Дороги грохотали двуколками. Тяжело ступая плоскими лапами, на которые переваливались высокие, в сажень, колеса, передвигались при свете факелов старомодные бронзовые пушки. Телефонисты с кондукторскими фонарями, похищенными на железных дорогах, копались в мшистых пролежнях леса, упрятывая проволоку под землю. На батареях, согласно инструкции, тщательно убирали все, что могло бы обнаружить расположение артиллерийских частей для наблюдателя с аэроплана. Свертывались выгоревшие на солнце, поблекшие от дождей палатки, убирались бумажки, белье, строганые доски. Еловыми ветками и охапками папоротника забрасывали ящики и штабеля снарядов.
В офицерской палатке Кольцов готовился к походу на наблюдательный. Он набивал распухшую сумку еще какими-то кроками, картами, полевыми книжками. Архангельский, подражая ему, складывал по-новому карту участка. Перцович спал. Ему предстояло идти в окопы сейчас же после артиллерийской подготовки.
Подали коней, и наблюдатели уехали. Андрей остался на батарее единственным офицером.
Наводчики еще вечером сняли чехлы с орудий, проверили панорамы. В три часа утра прошли по блиндажам, и номера принялись укреплять деревянные упоры для хоботов гаубиц. Свободные канониры, зевая и разминаясь, уселись на бревнах блиндажей, на краю защитного окопика, крутя вертушки. Лес просвечивало неясное, предосеннее утро. Ветерок заставлял дрожать высоко вознесенные вершины.
В четыре утра где-то впереди ударил гулкий пушечный выстрел. Все вскочили на ноги. Номера окружили орудия.
Телефон наблюдательного загудел настойчиво. Проснувшийся в окопе телефонист продувал трубку. Собачьим частым лаем первыми вступили в бой по выстрелу-сигналу легкие батареи.
Как барабанная дробь, усиленная огромными резонаторами в тысячу раз, неслись их выстрелы. Слышно было, как снаряды уходили на запад, шурша и посвистывая, как будто по лесным вершинам влекли километровые листы гибкого певучего железа.
Баритонами заревели гаубицы.
Басами пошло в небе эхо от выстрелов гигантских орудий, ставших на опушке.
Андрей скомандовал:
— Огонь!
Взводы один за другим оглушительно рявкнули. Дождь сухих игл посыпался на голову.
Пункт требовал частой стрельбы.
Андрей стоял с книжкой в руках и громко кричал слова команды.
Его не слышали. Лес, как большой орган, раскрылся тысячью медных глоток. Но солдаты видели руку Андрея, и наводчики по его сигналу дергали шнур.
Теперь над батареей порывистыми, злыми птицами, с шуршащими отяжелевшими крыльями, проносились «чемоданы» поместившихся позади тяжелых батарей. От каждого выстрела над этим общим гулом оставался только робкий звуковой след.
В этом реве останется незаметным даже близкий разрыв немецкой гранаты. Немцы наверняка сейчас громят лес. Может быть, в шахматном порядке — квадрат за квадратом. Но кто услышит эти звуки, приближение шрапнельных очередей? Тысячи батарей создали такое звуковое прикрытие, над которым не мог бы подняться даже гром из низко нависшей тучи.

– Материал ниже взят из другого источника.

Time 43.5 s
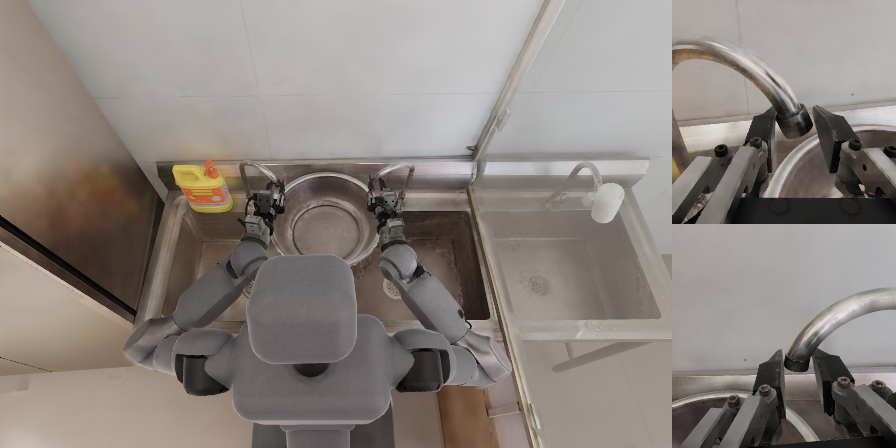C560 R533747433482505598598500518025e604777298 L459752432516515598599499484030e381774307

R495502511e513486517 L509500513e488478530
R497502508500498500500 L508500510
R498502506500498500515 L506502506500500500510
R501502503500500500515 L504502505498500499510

Батарея каждую минуту выбрасывала снаряды в ореоле вихристого пламени, вылетавшего из гаубиц пучками алых стрел. Невидимый снаряд шел в вершины сосен, и ближние деревья на глазах как рукой пригибало к земле.

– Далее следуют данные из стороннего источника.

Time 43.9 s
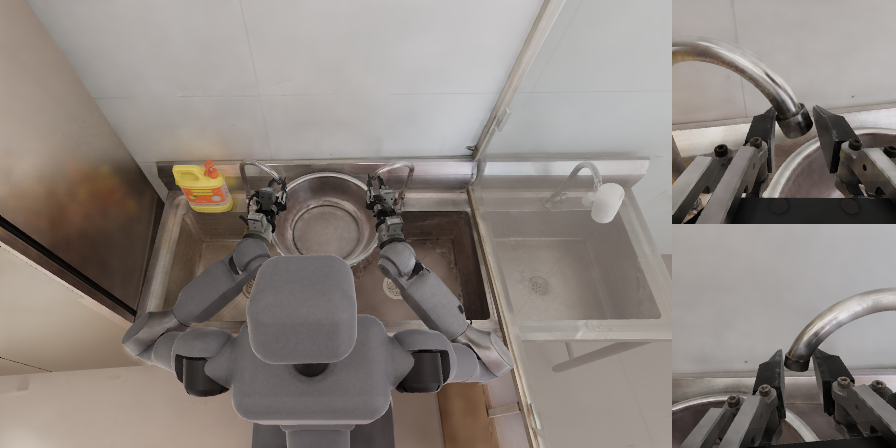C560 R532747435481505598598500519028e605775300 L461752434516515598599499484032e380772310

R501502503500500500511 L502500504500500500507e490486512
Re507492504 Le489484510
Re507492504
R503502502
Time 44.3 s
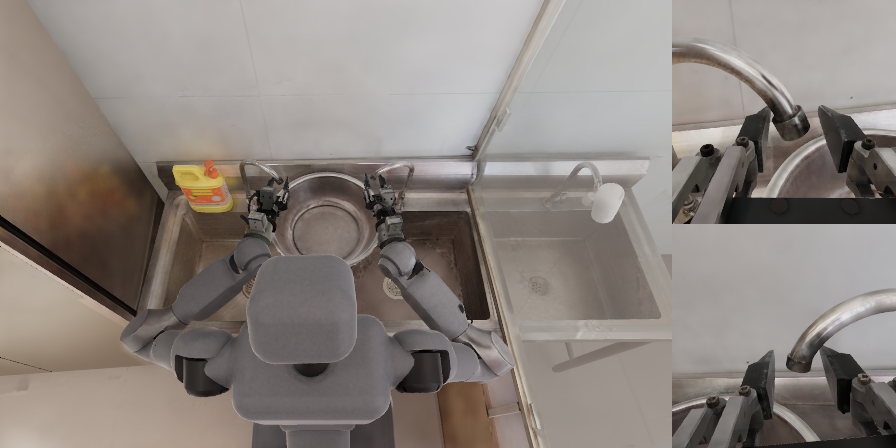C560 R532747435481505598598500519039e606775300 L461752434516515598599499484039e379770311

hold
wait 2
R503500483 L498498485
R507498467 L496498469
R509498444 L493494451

Солдаты на дороге наклоняли головы, когда шел вихрь залпа, а лошади рвали постромки и поводья. Пехотинцы с испуганными глазами спешили перебежать фронт батареи, хотя через двадцать — тридцать саженей их поджидала другая ревущая свора пушек или гаубиц.

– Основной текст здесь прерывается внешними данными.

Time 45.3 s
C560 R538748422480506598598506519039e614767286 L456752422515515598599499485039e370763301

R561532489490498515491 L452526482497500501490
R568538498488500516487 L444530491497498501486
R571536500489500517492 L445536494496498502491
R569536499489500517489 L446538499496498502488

Уже через час номера и сам Андрей утратили чувство слуха. Фейерверкеры, беззвучно раскрывая рты, подбегали с книжечками, паспортами гаубиц, пытались что-то кричать на ухо и, отчаявшись, принимались писать на клочках.
Все батарейцы были при деле. Палатки и блиндажи пустовали. Только вестовые, как случайные пассажиры на штормующем паруснике, бродили по опустевшей части бивуака.
В двенадцать Мигулин принес стакан чаю. Чай остался невыпитым. Бутерброд лежал на срезе пня, укрытый равнодушными к бою мухами. Через час Мигулин подошел, посмотрел на стакан, покачал головой и ушел.
В час дня вершина сосны упала на гаубицу. Ее как бритвой срезал немецкий, никем не услышанный снаряд. Хвоя усыпала листы фейерверкерской книжки. Наводчик дрожащей рукой водил перед глазами и долго протирал объектив панорамы.